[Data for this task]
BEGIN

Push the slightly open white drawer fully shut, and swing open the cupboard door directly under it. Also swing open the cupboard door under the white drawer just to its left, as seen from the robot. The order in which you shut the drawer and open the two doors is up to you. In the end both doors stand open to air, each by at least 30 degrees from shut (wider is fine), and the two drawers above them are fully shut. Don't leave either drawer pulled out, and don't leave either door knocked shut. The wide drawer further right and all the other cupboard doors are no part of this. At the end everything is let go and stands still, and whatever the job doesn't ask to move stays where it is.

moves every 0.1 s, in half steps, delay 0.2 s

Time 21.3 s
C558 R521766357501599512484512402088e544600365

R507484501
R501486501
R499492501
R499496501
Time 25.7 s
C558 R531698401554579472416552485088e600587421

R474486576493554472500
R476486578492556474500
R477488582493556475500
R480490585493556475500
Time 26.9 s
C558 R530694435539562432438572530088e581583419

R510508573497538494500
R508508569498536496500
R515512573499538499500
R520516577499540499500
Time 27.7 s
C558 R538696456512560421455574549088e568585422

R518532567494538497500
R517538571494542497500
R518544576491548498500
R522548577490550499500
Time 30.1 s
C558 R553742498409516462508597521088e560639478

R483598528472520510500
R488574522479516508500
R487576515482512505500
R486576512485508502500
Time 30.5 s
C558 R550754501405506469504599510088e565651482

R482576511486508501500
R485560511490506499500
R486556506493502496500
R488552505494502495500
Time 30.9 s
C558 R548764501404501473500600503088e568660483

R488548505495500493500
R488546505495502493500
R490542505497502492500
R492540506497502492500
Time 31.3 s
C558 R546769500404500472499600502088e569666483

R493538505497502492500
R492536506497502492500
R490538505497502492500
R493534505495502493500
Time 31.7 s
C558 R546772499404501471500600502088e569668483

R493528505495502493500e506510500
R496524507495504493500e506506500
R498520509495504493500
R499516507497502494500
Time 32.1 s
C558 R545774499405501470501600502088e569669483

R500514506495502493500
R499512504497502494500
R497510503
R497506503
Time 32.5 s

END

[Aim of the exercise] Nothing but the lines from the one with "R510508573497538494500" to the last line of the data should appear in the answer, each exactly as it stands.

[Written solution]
R510508573497538494500
R508508569498536496500
R515512573499538499500
R520516577499540499500
Time 27.7 s
C558 R538696456512560421455574549088e568585422

R518532567494538497500
R517538571494542497500
R518544576491548498500
R522548577490550499500
Time 30.1 s
C558 R553742498409516462508597521088e560639478

R483598528472520510500
R488574522479516508500
R487576515482512505500
R486576512485508502500
Time 30.5 s
C558 R550754501405506469504599510088e565651482

R482576511486508501500
R485560511490506499500
R486556506493502496500
R488552505494502495500
Time 30.9 s
C558 R548764501404501473500600503088e568660483

R488548505495500493500
R488546505495502493500
R490542505497502492500
R492540506497502492500
Time 31.3 s
C558 R546769500404500472499600502088e569666483

R493538505497502492500
R492536506497502492500
R490538505497502492500
R493534505495502493500
Time 31.7 s
C558 R546772499404501471500600502088e569668483

R493528505495502493500e506510500
R496524507495504493500e506506500
R498520509495504493500
R499516507497502494500
Time 32.1 s
C558 R545774499405501470501600502088e569669483

R500514506495502493500
R499512504497502494500
R497510503
R497506503
Time 32.5 s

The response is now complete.